AUTHOR=He Hongliang , Zhang Chi , Chen Jie , Geng Ruizhe , Chen Luyang , Liang Yongsheng , Lu Yanchang , Wu Jihua , Xu Yongjie TITLE=A Hybrid-Attention Nested UNet for Nuclear Segmentation in Histopathological Images JOURNAL=Frontiers in Molecular Biosciences VOLUME=8 YEAR=2021 URL=https://www.frontiersin.org/journals/molecular-biosciences/articles/10.3389/fmolb.2021.614174 DOI=10.3389/fmolb.2021.614174 ISSN=2296-889X ABSTRACT=

Nuclear segmentation of histopathological images is a crucial step in computer-aided image analysis. There are complex, diverse, dense, and even overlapping nuclei in these histopathological images, leading to a challenging task of nuclear segmentation. To overcome this challenge, this paper proposes a hybrid-attention nested UNet (Han-Net), which consists of two modules: a hybrid nested U-shaped network (H-part) and a hybrid attention block (A-part). H-part combines a nested multi-depth U-shaped network and a dense network with full resolution to capture more effective features.
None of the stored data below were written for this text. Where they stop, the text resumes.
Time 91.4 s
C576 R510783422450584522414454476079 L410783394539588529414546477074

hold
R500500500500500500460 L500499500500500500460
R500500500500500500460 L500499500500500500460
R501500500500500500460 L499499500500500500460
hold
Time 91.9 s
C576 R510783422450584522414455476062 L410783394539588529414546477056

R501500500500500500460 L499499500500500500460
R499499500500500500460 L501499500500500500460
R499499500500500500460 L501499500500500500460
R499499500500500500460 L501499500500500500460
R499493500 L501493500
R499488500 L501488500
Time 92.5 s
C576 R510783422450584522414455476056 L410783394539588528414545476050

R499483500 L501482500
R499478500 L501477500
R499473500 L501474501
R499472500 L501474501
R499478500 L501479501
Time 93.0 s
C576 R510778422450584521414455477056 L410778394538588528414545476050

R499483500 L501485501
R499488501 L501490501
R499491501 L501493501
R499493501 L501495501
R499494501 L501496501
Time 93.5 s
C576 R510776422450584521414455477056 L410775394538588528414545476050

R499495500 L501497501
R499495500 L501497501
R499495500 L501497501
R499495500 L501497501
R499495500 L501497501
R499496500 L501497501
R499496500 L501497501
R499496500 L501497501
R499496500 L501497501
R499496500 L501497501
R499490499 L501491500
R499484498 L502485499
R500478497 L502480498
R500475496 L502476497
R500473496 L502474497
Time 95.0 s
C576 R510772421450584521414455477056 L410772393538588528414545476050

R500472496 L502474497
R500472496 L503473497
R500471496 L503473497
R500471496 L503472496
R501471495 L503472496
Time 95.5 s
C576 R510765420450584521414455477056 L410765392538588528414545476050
A-part is used to explore attention information and build correlations between different pixels. With these two modules, Han-Net extracts discriminative features, which effectively segment the boundaries of not only complex and diverse nuclei but also small and dense nuclei. The comparison in a publicly available multi-organ dataset shows that the proposed model achieves the state-of-the-art performance compared to other models.